Прежде всего, в отличие от укрепления военной мощи державы, поддержка культуры не входила в число приоритетов руководителя кабинета министров. Кроме того, с самых первых лет образования рейха он с подозрением относился к проекту Вагнера, справедливо опасаясь, что он окажется еще более затратным, чем предполагали его авторы; это подтвердили последующие события, связанные со строительством Дома торжественных представлений и покрытием дефицита от первого фестиваля и существенно отяготившие баварскую казну. У Бисмарка были и личные причины для подозрительного отношения к наследникам Вагнера. Он знал, что Козима – близкая подруга вдовы его злейшего врага, министра двора Вильгельма I графа фон Шлейница, да и ее дружба с презираемым им графом фон Ойленбургом, об особых отношениях которого с Вильгельмом II ему было хорошо известно, не добавляла симпатий к байройтскому семейству. Но были причины и политического характера: с 1866 года, то есть с тех пор как Бавария выступила в качестве противника Пруссии на стороне Австрии, с ней старались не ссориться – все же это была самая большая по площади и экономически развитая земля рейха, а покровительство императора байройтскому предприятию, которое было до тех пор чисто баварским проектом, могло бы испортить отношение ее правителей к руководству рейха. Не найдя никаких доводов, чтобы возразить своему канцлеру, молодой император вынужден был с ним согласиться. Продолжая всех уверять в своей приверженности делу Байройта и признавая на словах его важность, он одновременно дал знать принцу-регенту, что покровительство фестивалям по-прежнему остается за Баварией.
В чем он был полностью солидарен с обитателями виллы Ванфрид, так это в неприязни к евреям. Еще будучи принцем он продемонстрировал свою преданность идеям придворного проповедника Адольфа Штёккера и в 1885 году резко возражал против его увольнения. Он продолжал поддерживать его общественно-политическую деятельность, и в конце ноября 1887 года единомышленник принца, заместитель начальника генерального штаба Альфред фон Вальдерзее организовал у себя дома их встречу, во время которой молодой принц, меньше чем через год ставший императором, заверил проповедника в поддержке его берлинской миссии и призвал к тому же присутствовавших на встрече высокопоставленных военных и политиков. Об этом демарше наследника стало известно Бисмарку, в результате чего их отношения были сильно испорчены. Полагают, что расхождения в их взглядах по еврейскому вопросу стали одной из причин отставки канцлера в 1890 году. Однако в интересах соблюдения общественного согласия императору пришлось после вступления на престол смягчить свою позицию по еврейскому вопросу, по крайней мере в публичных высказываниях.
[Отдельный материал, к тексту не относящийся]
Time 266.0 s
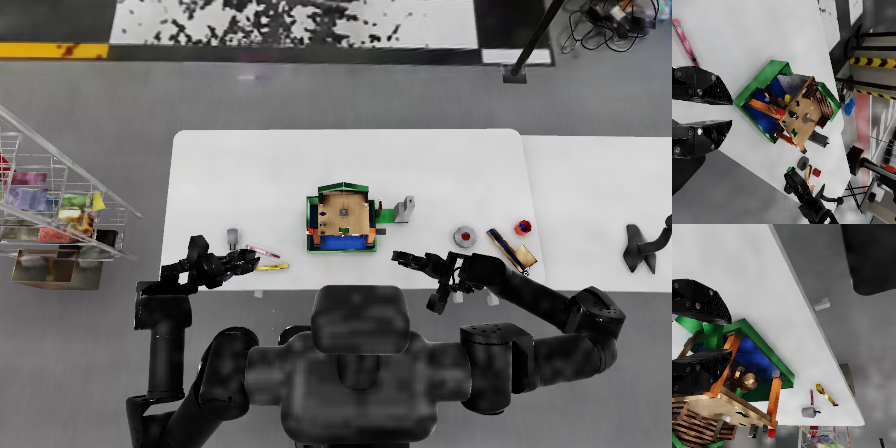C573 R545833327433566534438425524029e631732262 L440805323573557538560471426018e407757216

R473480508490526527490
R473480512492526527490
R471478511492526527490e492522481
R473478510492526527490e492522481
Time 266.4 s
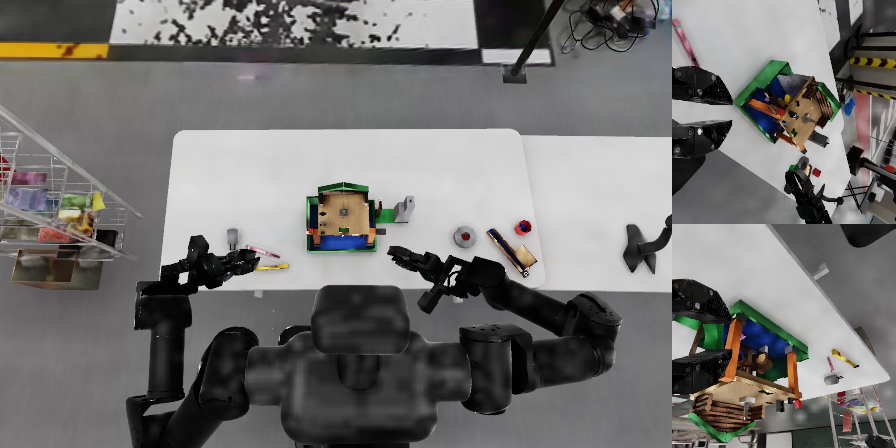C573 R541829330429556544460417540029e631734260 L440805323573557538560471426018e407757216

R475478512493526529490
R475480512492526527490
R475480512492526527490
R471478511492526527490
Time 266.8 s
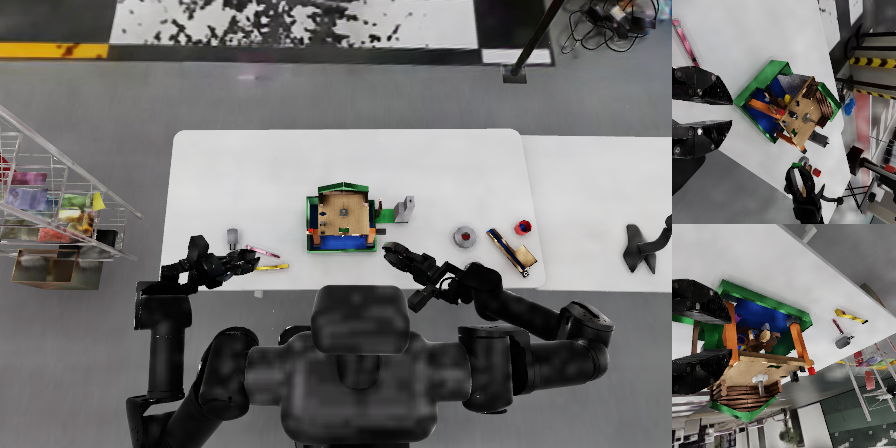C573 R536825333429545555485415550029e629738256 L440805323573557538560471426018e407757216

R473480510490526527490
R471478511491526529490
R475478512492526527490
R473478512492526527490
Помимо обеспечения покровительства фестивалям со стороны императора Козима собиралась решить в Берлине еще две задачи: добиться назначения своего друга Ойленбурга генеральным интендантом императорских оперных театров и устроить на должность генералмузикдиректора придворной оперы Феликса Мотля – это само по себе могло бы усилить ее могущество в музыкальном мире Германии. Кроме того, ей хотелось бы организовать в Берлинском университете кафедру «вагнероведения» во главе со своим зятем Генри Тоде. От масштабности и количества задач, поставленных перед ним его старой знакомой, у графа Ойленбурга голова шла кругом, тем более что он прекрасно понимал их невыполнимость, и ему нужно было как-то объяснить это докучливой даме. Против перевода Мотля в придворную оперу категорически возражал сам генеральный интендант граф Болько фон Хохберг, у которого сложилось довольно скверное мнение о трактовке Парсифаля руководителем придворной капеллы в Карлсруэ на фестивале 1888 года. Это мнение разделяли многие видные музыканты, в том числе общавшийся с Хохбергом Вайнгартнер. Чтобы угодить своей хозяйке, Мотль старался сделать сцену богослужения в святилище Грааля как можно более величественной, чересчур затянув темп, однако таким образом он лишь поставил исполнение на грань дурного вкуса. Свое отношение к такой трактовке мистерии Вагнера Вайнгартнер высказал в письме Леви: «Созданное таким образом впечатление пришлось не по вкусу госпоже Вагнер и плохо на нее повлияло. Все же очень печально, что эта великая женщина не может обуздать свое тщеславие и, стремясь создать нечто величественное, в свойственной ей манере отравляет то святое, что она трепетно хотела бы сохранить нетронутым». Когда во время фестиваля Ойленбург обнаружил, что Козима к тому же прочит его на место Хохберга, он пришел в отчаяние – удовлетворить все ее желания не было никакой возможности, тем более что он знал, насколько прочно положение берлинского интенданта и как тому благоволит император. Хохберг и в самом деле оставался на своей должности до 1902 года. Идею же создания в Берлинском университете кафедры вагнеровской эстетики искушенный царедворец считал «сущим вздором», хотя и не решался сказать об этом Козиме прямо.